How to Recover From Redundancy

Big employers with thousands of employees offer outplacements which offer support and help with job search and career advice.

It may not sound like it but being redundant is not the end of the story. One company goes down and another rises to take its place. The biggest opportunities usually develop through the biggest crisis.


Once you are out of your employment, the first thing you should do is to let family and friends know about the situation. Facing this alone is not fair on you and suffering in silence just leaves you and family with less trust. People around you can give useful advice about what to do or may even know of opportunities that might suit you.

It is sad news for sure but don’t dwell on it forever. Come out of this drama and start planning your future. Socialising can be a key to start focusing on your career rather than worrying about the situation. Talking to the people who also have been made redundant can also help you feel not alone.

CV: Update your CV to modernise it for the new job opportunities

Your CV must be the first thing you should give attention to. Refresh it as much as you can. Add new skills and maybe a new personal profile to match with the current trends. Visit career advice blogs to learn more about latest CV trends.

Quick CV tips:

Each job application is a different story so you should update your CV every time you apply for a job.

  • Your CV should be relevant to the job you are applying to.
  • Make sure that there are no spelling or grammatical mistakes.
  • Keep it short and positive. No one has time to read long career documents.
  • Get it proof read by trusted family members or friends.
  • Hiring a professional CV writer is not necessary however it would give you an advantage among other candidates.

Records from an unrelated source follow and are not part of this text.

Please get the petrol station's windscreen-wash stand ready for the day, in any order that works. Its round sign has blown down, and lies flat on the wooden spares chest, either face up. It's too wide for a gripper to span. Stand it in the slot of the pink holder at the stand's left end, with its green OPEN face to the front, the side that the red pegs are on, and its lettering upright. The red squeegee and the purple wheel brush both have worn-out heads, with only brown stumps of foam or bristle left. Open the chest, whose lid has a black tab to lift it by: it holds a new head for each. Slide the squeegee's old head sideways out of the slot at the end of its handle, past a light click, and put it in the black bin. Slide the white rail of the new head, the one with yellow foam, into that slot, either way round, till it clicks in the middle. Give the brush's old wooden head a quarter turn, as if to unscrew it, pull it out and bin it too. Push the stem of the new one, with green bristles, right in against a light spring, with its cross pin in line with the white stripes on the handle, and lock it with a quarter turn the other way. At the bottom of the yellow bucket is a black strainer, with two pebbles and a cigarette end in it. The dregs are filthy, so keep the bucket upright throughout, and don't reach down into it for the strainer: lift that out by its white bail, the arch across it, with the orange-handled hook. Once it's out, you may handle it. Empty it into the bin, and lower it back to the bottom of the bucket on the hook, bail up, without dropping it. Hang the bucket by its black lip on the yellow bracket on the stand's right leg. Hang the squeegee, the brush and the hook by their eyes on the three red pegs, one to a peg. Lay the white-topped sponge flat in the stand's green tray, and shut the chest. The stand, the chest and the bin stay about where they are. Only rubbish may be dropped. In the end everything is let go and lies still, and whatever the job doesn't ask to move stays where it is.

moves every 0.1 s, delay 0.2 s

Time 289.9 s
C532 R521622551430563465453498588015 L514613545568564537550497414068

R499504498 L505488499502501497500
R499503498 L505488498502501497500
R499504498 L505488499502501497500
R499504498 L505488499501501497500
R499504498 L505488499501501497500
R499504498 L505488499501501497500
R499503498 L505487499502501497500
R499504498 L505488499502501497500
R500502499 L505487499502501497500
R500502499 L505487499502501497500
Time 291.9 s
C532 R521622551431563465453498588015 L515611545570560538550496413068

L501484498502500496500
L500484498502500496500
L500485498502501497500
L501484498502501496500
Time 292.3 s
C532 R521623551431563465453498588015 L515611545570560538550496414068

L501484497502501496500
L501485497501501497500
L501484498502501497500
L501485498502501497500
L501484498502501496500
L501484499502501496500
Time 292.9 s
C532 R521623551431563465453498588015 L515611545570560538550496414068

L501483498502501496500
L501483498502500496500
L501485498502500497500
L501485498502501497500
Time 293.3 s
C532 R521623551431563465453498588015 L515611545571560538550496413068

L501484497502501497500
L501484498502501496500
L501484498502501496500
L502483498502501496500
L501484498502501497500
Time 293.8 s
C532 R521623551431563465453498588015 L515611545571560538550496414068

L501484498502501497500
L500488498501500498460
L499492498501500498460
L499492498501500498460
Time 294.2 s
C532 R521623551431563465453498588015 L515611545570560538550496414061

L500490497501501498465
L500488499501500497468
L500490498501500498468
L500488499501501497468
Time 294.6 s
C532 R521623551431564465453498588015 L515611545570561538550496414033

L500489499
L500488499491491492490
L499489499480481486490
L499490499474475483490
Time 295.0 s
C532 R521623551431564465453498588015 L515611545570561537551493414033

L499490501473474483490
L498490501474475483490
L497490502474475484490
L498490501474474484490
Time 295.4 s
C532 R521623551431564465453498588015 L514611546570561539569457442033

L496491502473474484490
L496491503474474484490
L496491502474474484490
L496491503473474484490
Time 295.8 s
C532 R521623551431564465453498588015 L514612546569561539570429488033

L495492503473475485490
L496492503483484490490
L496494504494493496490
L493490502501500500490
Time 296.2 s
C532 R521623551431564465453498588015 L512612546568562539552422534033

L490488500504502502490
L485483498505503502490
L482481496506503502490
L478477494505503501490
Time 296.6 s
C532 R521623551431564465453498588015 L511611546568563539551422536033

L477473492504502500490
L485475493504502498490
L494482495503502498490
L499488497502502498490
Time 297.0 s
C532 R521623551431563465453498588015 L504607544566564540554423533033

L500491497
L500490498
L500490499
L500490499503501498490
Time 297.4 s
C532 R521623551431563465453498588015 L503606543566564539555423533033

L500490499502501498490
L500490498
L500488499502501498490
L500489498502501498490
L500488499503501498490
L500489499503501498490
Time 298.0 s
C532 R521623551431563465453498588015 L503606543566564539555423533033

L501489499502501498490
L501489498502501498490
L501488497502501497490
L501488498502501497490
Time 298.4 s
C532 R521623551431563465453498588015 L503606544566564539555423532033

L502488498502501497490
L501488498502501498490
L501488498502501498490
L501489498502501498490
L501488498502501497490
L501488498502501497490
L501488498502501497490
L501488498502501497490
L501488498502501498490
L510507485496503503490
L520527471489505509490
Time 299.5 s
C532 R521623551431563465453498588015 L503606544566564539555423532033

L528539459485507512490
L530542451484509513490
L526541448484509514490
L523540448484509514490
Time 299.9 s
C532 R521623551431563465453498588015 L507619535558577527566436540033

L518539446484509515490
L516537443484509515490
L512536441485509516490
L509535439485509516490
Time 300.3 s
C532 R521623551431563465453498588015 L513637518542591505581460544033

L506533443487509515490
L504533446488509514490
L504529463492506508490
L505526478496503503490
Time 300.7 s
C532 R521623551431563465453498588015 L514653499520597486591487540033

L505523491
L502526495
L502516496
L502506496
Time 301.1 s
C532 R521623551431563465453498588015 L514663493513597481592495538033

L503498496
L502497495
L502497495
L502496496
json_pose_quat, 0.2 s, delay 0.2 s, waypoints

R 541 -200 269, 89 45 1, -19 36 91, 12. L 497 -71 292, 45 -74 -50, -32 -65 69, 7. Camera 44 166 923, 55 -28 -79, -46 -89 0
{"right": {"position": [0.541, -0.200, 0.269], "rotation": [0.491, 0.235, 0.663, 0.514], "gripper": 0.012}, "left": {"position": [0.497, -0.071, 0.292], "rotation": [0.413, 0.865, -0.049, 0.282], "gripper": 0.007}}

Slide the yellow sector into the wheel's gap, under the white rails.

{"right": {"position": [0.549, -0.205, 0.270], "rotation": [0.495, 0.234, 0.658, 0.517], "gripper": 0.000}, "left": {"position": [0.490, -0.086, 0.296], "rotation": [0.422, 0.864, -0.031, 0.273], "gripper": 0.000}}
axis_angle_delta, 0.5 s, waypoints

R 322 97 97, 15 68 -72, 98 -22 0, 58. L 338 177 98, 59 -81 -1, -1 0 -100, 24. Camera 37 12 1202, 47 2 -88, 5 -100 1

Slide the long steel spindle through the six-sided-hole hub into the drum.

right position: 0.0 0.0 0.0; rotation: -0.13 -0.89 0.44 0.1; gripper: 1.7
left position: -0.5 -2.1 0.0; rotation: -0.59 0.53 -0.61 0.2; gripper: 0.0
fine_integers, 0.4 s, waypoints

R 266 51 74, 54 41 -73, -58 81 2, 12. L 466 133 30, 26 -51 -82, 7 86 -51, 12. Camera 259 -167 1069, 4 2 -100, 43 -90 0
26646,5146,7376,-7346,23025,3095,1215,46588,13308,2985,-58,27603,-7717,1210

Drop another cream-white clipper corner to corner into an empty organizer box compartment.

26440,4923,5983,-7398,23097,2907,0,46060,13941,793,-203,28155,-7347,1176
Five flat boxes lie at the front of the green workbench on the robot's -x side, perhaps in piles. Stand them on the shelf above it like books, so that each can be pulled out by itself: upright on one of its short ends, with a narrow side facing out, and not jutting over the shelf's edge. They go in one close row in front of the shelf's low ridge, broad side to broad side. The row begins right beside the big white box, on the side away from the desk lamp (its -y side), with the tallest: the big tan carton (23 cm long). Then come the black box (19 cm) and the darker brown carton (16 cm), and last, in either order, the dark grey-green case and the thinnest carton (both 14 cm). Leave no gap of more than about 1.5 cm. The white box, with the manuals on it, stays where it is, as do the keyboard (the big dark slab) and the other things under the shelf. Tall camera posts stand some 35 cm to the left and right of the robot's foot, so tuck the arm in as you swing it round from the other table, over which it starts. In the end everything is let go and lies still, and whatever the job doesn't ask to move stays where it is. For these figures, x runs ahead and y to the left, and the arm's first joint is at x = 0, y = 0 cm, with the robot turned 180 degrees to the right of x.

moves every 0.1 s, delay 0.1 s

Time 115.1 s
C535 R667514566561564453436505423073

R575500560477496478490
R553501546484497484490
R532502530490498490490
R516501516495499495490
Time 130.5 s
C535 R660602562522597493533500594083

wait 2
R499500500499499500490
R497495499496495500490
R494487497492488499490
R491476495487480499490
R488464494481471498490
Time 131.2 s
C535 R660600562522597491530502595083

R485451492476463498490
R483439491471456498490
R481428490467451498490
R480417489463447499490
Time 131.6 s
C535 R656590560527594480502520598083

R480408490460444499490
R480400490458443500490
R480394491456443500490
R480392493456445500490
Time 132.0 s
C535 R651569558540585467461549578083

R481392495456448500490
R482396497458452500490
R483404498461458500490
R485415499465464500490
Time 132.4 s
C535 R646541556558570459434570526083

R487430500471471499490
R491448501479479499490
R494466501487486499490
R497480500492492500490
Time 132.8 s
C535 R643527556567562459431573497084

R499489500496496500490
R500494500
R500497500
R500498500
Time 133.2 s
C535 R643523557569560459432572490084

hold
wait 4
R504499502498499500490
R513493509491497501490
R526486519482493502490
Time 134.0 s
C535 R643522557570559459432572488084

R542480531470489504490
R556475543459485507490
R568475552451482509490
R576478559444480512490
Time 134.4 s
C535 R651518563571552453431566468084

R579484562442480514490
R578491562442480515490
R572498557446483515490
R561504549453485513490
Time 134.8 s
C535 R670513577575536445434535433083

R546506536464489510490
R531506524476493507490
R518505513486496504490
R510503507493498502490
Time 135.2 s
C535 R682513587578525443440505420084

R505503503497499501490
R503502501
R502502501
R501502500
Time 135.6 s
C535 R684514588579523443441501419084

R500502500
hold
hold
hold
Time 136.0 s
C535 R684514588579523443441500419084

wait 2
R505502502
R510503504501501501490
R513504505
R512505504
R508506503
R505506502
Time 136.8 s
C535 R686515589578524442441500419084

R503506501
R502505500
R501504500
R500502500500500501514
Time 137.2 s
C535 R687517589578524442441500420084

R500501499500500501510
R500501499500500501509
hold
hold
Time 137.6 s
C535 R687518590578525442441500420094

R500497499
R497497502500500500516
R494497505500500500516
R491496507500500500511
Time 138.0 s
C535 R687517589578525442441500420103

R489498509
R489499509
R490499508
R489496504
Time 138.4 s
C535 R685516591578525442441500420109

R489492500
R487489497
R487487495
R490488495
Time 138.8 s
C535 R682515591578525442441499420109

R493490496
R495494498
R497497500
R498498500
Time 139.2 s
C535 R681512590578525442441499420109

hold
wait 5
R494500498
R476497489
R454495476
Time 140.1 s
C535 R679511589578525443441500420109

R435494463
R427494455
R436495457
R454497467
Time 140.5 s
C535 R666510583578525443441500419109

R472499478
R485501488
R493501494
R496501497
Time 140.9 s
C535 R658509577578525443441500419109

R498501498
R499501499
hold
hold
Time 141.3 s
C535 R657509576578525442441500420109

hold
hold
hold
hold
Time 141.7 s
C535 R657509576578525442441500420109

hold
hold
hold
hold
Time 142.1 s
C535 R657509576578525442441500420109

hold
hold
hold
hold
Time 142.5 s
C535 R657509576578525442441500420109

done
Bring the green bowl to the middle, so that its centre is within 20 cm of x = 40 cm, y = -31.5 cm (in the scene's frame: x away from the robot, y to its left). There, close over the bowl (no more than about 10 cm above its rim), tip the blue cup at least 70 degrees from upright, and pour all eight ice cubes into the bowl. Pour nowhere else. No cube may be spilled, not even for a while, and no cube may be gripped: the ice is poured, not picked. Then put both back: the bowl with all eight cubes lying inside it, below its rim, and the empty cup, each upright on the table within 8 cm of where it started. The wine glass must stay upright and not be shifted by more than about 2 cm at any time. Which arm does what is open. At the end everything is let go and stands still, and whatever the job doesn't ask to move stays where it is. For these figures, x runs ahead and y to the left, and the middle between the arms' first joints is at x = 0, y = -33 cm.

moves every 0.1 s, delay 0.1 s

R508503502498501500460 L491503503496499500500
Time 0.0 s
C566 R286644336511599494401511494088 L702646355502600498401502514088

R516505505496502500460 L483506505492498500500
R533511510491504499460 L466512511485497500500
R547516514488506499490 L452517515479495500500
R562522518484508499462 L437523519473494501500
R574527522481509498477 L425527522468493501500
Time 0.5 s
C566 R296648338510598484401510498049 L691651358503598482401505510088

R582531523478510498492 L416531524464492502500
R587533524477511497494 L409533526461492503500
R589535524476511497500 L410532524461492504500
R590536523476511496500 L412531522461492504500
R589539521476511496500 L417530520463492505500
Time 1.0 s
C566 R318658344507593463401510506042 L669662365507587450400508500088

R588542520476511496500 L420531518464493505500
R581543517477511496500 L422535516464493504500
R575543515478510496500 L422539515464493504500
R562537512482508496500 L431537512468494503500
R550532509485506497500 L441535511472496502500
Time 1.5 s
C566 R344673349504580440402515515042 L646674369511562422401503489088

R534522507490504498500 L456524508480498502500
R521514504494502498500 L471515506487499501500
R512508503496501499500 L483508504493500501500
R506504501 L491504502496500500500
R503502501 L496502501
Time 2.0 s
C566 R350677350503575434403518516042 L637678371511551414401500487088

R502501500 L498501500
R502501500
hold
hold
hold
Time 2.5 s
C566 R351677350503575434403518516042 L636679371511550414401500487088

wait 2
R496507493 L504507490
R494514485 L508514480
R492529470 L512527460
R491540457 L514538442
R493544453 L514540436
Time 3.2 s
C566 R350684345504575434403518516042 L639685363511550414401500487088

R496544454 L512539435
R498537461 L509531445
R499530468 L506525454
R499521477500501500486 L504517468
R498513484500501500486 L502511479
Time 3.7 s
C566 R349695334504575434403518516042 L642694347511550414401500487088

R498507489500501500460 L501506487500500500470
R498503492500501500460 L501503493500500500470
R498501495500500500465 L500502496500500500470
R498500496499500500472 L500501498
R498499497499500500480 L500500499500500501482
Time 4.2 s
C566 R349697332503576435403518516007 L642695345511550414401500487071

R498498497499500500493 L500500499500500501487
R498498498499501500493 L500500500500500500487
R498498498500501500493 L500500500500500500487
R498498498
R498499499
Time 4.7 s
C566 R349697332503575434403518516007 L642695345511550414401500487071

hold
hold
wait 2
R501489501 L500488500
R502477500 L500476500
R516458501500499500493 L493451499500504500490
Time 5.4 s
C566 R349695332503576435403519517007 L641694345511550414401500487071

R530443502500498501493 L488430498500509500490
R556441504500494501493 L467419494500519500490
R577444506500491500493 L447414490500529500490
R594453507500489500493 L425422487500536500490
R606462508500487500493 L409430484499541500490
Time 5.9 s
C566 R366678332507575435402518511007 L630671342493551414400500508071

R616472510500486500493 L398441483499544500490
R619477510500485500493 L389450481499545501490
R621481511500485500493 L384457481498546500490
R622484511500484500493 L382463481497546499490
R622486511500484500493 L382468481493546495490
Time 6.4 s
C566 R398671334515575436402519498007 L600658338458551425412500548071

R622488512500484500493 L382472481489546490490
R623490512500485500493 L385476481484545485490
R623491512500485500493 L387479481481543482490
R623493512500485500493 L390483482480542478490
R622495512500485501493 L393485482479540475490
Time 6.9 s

Social Media: It’s no longer a profile, it’s your CV

Your social media profile is no longer only a social media profile. It can be a new CV or form part of a background check for employers. Recruiters know that candidates’ CVs wouldn’t always tell the truth about them. They are static and show no emotion and the real you. More and more recruiters check applicants’ social media profiles to see who you actually are rather than going through Curriculum Vitaes.

Quick social media tips:

Would you like potential employers to see your profile? If your answer is yes then you are already careful about what you have and post there. If your answer is no then it’s time to take time and make it suitable for professional eyes.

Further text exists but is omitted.